There was an error communicating with the endpoint at 'https://geneva.test.com/Trust/13/KerberosMixed'.Failed to create the Kerberos AP_REQ authentication buffer.Security verification was not successful for the received data.Unable to create security context for SPN 'host/geneva.test.com'.Security verification was not successful for the received data.The specified target is unknown or unreachable ( 0x803d000a ) at lWrj3TNw (160).

>Have you registered SPN for the Geneva server?
No. Because the Step-By-Step Guide for the Hyper-V VMs is also no mention on SPN. Honestly I listen it first time ;)

>Are you using a custom URL (so geneva.test.com is not an actual machine name)?
geneva.test.com is the domain for the required Active Directory Service for Geneva Server. This domain works if I try to logon by Forms Authentication or Windows Integrated Authentication to my ASP.NET-Application. Whether on the AD server directly or using another client of the domain.

>See http://blogs.technet.com/tristank/archive/2006/05/08/spns-r-fn.aspx for some background info.
I'll read this article ;)

I've created on the FABRIKAMSRV01-VM an simple ASP.NET-Application. If I call this application in my browser a CardSpace window pops up and ask for a information card. On my own test VMs CardSpace does not pop up. That's strange for me.

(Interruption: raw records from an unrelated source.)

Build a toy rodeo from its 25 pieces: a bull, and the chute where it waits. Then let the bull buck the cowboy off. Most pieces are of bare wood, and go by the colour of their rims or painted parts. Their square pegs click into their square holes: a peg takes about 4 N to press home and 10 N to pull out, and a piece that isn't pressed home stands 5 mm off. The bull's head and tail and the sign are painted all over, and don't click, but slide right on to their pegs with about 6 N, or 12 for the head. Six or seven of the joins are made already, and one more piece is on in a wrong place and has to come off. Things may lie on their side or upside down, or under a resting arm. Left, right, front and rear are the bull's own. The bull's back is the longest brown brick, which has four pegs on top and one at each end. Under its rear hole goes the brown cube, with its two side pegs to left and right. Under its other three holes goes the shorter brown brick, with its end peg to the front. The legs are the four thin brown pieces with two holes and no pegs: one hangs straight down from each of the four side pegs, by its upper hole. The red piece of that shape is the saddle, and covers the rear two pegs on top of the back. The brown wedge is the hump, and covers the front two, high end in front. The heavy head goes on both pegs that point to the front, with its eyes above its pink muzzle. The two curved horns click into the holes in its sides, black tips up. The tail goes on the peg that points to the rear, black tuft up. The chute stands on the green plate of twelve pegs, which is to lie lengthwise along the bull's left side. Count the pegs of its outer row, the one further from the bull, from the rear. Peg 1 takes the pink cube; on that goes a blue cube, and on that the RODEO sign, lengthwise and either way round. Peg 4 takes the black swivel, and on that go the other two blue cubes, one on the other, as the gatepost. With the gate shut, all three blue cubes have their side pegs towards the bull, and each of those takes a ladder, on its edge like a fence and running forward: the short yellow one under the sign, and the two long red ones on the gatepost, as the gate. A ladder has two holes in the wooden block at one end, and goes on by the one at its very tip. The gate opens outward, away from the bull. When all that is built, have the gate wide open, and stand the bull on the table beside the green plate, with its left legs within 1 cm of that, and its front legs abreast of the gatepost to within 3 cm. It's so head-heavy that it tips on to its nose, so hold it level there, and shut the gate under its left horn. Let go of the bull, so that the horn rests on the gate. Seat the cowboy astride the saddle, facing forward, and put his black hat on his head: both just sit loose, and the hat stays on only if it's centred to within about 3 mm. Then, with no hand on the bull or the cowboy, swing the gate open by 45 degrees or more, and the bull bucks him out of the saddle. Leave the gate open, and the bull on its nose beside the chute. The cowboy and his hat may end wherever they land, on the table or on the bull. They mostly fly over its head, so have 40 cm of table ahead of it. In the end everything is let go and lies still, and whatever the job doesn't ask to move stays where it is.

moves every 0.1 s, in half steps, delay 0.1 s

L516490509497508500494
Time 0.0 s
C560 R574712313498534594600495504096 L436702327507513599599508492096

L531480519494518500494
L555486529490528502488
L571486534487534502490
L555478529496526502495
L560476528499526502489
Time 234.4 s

I've ran the setspn.exe with Parameter -L to show current settings on my Geneva Server host:

C:\Users\Administrator>setspn -L w2k8geneva
Registered ServicePrincipalNames for CN=W2K8GENEVA,OU=Domain Controllers,DC=geneva,DC=test,DC=com:
ldap/w2k8geneva.geneva.test.com/ForestDnsZones.geneva.test.com
ldap/w2k8geneva.geneva.test.com/DomainDnsZones.geneva.test.com
Dfsr-12F9A27C-BF97-4787-9364-D31B6C55EB04/w2k8geneva.geneva.test.com
DNS/w2k8geneva.geneva.test.com
GC/w2k8geneva.geneva.test.com/geneva.test.com
HOST/w2k8geneva.geneva.test.com/GENEVA
HOST/W2K8GENEVA
HOST/w2k8geneva.geneva.test.com
HOST/w2k8geneva.geneva.test.com/geneva.test.com
E3514235-4B06-11D1-AB04-00C04FC2DCD2/7affc7ff-3c68-4e78-aa91-03ef72f2dc4a/geneva.test.com
ldap/7affc7ff-3c68-4e78-aa91-03ef72f2dc4a._msdcs.geneva.test.com
ldap/w2k8geneva.geneva.test.com/GENEVA
ldap/W2K8GENEVA
ldap/w2k8geneva.geneva.test.com
ldap/w2k8geneva.geneva.test.com/geneva.test.com

On the FABRIKAMSRV01 I do it too:
C:\Users\Administrator>setspn -L fabrikamsrv01
Registered ServicePrincipalNames for CN=FABRIKAMSRV01,OU=Domain Controllers,DC=fabrikam,DC=local:
MSSQLSvc/fabrikamsrv01.fabrikam.local:SQLEXPRESS
Dfsr-12F9A27C-BF97-4787-9364-D31B6C55EB04/fabrikamsrv01.fabrikam.local
ldap/fabrikamsrv01.fabrikam.local/ForestDnsZones.fabrikam.local
ldap/fabrikamsrv01.fabrikam.local/DomainDnsZones.fabrikam.local
TERMSRV/FABRIKAMSRV01
TERMSRV/fabrikamsrv01.fabrikam.local
DNS/fabrikamsrv01.fabrikam.local
GC/fabrikamsrv01.fabrikam.local/fabrikam.local
HOST/fabrikamsrv01.fabrikam.local/FABRIKAM
HOST/FABRIKAMSRV01
HOST/fabrikamsrv01.fabrikam.local
HOST/fabrikamsrv01.fabrikam.local/fabrikam.local
E3514235-4B06-11D1-AB04-00C04FC2DCD2/f0da7637-42ea-411b-a351-3f47f12d4041/fabrikam.local
ldap/f0da7637-42ea-411b-a351-3f47f12d4041._msdcs.fabrikam.local
ldap/fabrikamsrv01.fabrikam.local/FABRIKAM
ldap/FABRIKAMSRV01
ldap/fabrikamsrv01.fabrikam.local
ldap/fabrikamsrv01.fabrikam.local/fabrikam.local

Well, on FABRIKAMSRV01 I don't see entries for HTTP. I think that's not the problem?